Just at present, as far as Miss Griselda was concerned, she had no real cause for alarm.
Miss Griselda had quite made up her mind, and where she led Miss Katharine was sure to follow. Miss Griselda was certain that Phil was the heir. Slowly the conviction grew upon her that this little white-faced, fragile boy was indeed the lineal descendant of Rupert Lovel. She had looked so often at his face that she even imagined she saw a likeness to the dark-eyed, dark-browed, stern-looking man whose portrait hung in the picture-gallery. This disinherited Rupert had become more or less of a hero in Miss Griselda’s eyes. From her earliest years she had taken his part; from her earliest years she had despised that sickly younger line from which she herself had sprung. Like most women, Miss Griselda invested her long-dead hero with many imaginary charms. He was brave and great in soul. He was as strong in mind as he was in physique. When she began to see a likeness between Phil’s face and the face of her old-time hero, and when she began also to discover that the little boy was generous and brave, that he was one of those plucky little creatures who shrink from neither pain nor hardship, had Phil’s mother but known it, his cause was won. Miss Griselda began to love the boy. It was beginning to be delightful to her to feel that after she was dead and gone little Phil would have the old house and the lands, that he should reign as a worthy squire of Avonsyde. Already she began to drill the little boy with regard to his future duties, and often when he and she took walks together she spoke to him about what he was to do.

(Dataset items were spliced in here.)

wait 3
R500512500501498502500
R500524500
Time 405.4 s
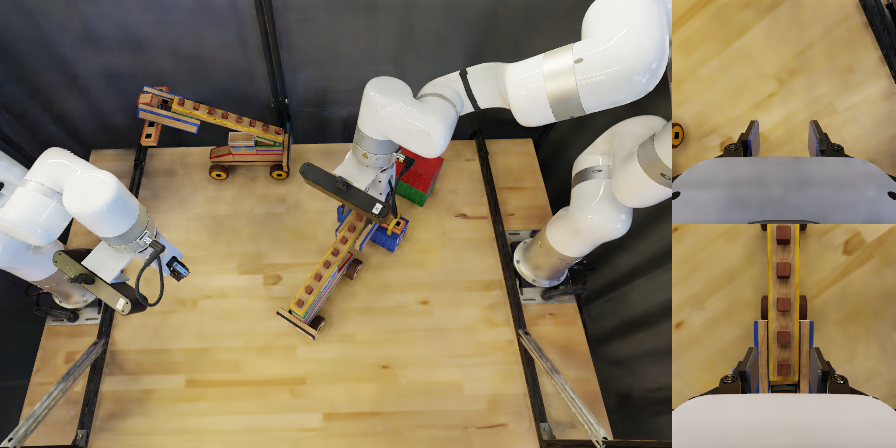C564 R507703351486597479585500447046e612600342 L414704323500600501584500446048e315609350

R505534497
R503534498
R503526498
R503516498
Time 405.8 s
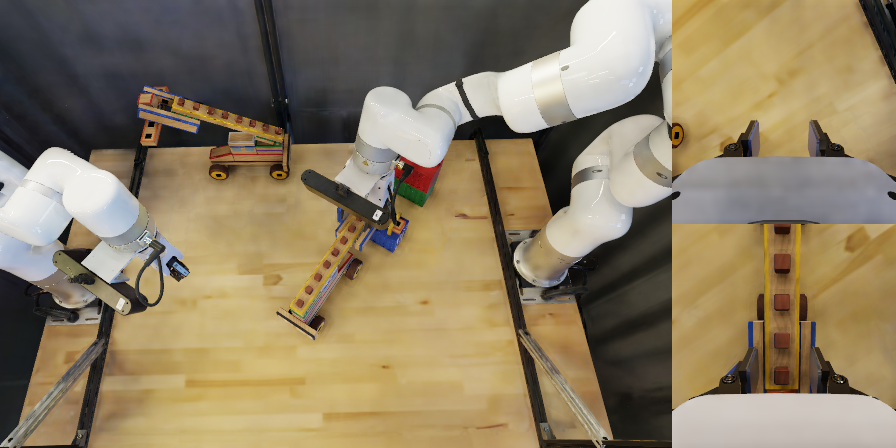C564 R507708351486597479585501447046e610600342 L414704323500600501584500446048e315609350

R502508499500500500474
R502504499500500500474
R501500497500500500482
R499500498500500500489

“All this portion of the forest belongs to us, Phil,” she said to him one day. “My father often talked of having a roadway made through it, but he never did so, nor will Katharine and I. We leave that as part of your work.”
“Would the poor people like it?” asked Phil, raising his eyes with their queer expression to her face. “That’s the principal thing to think about, isn’t it—if the poor people would like it?”
Miss Griselda frowned.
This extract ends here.